Family-life, difference and practices of citizenship. A longitudinal ethnography on families’ experiences in the Belgian and Dutch asylum regime

This research investigates how families are living with and navigating the asylum procedure in Belgium – within “camps” and beyond – in order to shine light on the affective, embodied process of seeking access to legal status. The monograph is based on a longitudinal, follow-along ethnography of families’ trajectories through the asylum regime in Belgium. It follows a number of families throughout the various phases of their asylum procedure: from their initial stay in the reception centres (“camps”), into the new homes families moved into, or until they received a negative decision and are regimented by return/deportation measures. Through the conceptual framework of the “border regime” (Hess, 2012; Tsianos & Karakayali, 2010) or “migration regime” (Eule et al., 2019), it analyses the workings of the asylum regime, as they manifest themselves in the everyday, including in the private realm.
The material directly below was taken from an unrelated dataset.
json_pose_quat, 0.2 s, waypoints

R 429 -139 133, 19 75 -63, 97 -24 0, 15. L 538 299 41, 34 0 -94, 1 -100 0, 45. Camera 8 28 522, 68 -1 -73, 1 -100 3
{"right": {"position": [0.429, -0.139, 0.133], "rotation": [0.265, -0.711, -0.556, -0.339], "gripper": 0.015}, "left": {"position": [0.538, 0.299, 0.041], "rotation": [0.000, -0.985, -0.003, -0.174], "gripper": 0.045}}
Moreover, it explores how, at different times throughout families’ asylum trajectories, particular normative constructions of the family are mobilized within encounters in the migration regime to determine access to legal status, rights or benefits.

The dissertation is divided in three parts, that each contain various chapters. Part I – TRAJECTORIES analyses families’ temporal-spatial trajectories after “arrival”, and unravels how various – often conflated – im/mobilities are experienced by families moving through geographical, institutional and social-imaginative sites during their asylum procedure. The chapters pay particular attention to documents and how these have become objects of affect that symbolize particular “milestones” of the asylum procedure. The chapters show how families’ trajectories at times overlap with, diverge from or clash with the linear phases of the asylum procedures as laid down in policy models, creating the experience of a “messy trajectories” – with periods of protracted waiting, accelerations and cyclical movement. These particular temporal-spatial constellations of power, produced through the workings of the asylum regime, create affective and embodied experiences, that often clash with the temporalities of families’ life courses.
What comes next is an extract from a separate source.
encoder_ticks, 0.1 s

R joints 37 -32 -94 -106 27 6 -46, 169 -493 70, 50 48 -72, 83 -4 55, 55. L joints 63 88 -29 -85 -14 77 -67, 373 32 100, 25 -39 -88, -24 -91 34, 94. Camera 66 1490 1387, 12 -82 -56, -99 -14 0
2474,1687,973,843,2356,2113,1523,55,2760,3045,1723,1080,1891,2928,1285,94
PART II – REGIMES zooms in on the negotiations at the heart of asylum: the legal-institutional and bureaucratic assemblages surrounding the decision-making on who needs protection. The chapters focus on two particular cases – the case of families travelling onward with already an asylum status in Southern European countries, and the case of Palestinian families who are confronted with sudden changes in asylum policies. These cases aptly demonstrate the spill-over effect of asylum’s institutional logics, laws and policies in the everyday lives of families; negotiations in courtrooms and policy briefs actually produce intimate social realities. Moreover, the narratives of my participants reveal the disconnections between the institutional narratives on “mobility” and “protection”, and the processes of meaning-making of families involved, who rather understand the asylum procedure as arbitrary.

Part III – Normativities about the Family takes an explicit focus on the normative construction of the family, analysing how, at different times throughout their asylum trajectories, families are confronted with normative understandings of who can be considered (part of their) family, and, subsequently, who can benefit from protection or rights through these kinship ties. I demonstrate how various actors delineate the family differently from time to time, based on legal assumptions, but also on performed, everyday understanding of the family that actors, when confronted with from close by, seek to protect. I demonstrate how these normative construction come to be crucial in determining access to legal status, or its counterpart – deportation.
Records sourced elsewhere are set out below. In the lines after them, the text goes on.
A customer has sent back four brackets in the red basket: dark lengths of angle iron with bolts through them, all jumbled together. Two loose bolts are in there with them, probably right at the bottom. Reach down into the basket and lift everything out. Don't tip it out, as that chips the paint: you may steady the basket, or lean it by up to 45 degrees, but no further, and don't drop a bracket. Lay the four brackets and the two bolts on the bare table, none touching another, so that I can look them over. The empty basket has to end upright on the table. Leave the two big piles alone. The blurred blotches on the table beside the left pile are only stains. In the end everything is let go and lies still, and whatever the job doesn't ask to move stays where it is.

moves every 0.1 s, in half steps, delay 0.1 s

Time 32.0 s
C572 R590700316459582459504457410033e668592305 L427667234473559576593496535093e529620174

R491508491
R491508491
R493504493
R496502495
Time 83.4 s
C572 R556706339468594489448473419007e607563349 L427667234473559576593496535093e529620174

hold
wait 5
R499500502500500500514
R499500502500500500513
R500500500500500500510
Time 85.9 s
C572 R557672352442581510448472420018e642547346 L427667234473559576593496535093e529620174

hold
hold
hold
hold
In Conclusion, this dissertation seeks to formulate a feminist critique on the Autonomy of Migration approach  more broadly, and the regime concept in particular, it makes an epistemological move away from an isolated (male) subject confronting the border regime in its most violent expressions, and instead reconceptualize those on the move as embedded in meaningful relationalities – webs of care and interdependency that are simultaneously affected by, as well as drawn upon to circumvented the intrusion of state power, making living with the asylum/border regime a particular subjective and affective condition.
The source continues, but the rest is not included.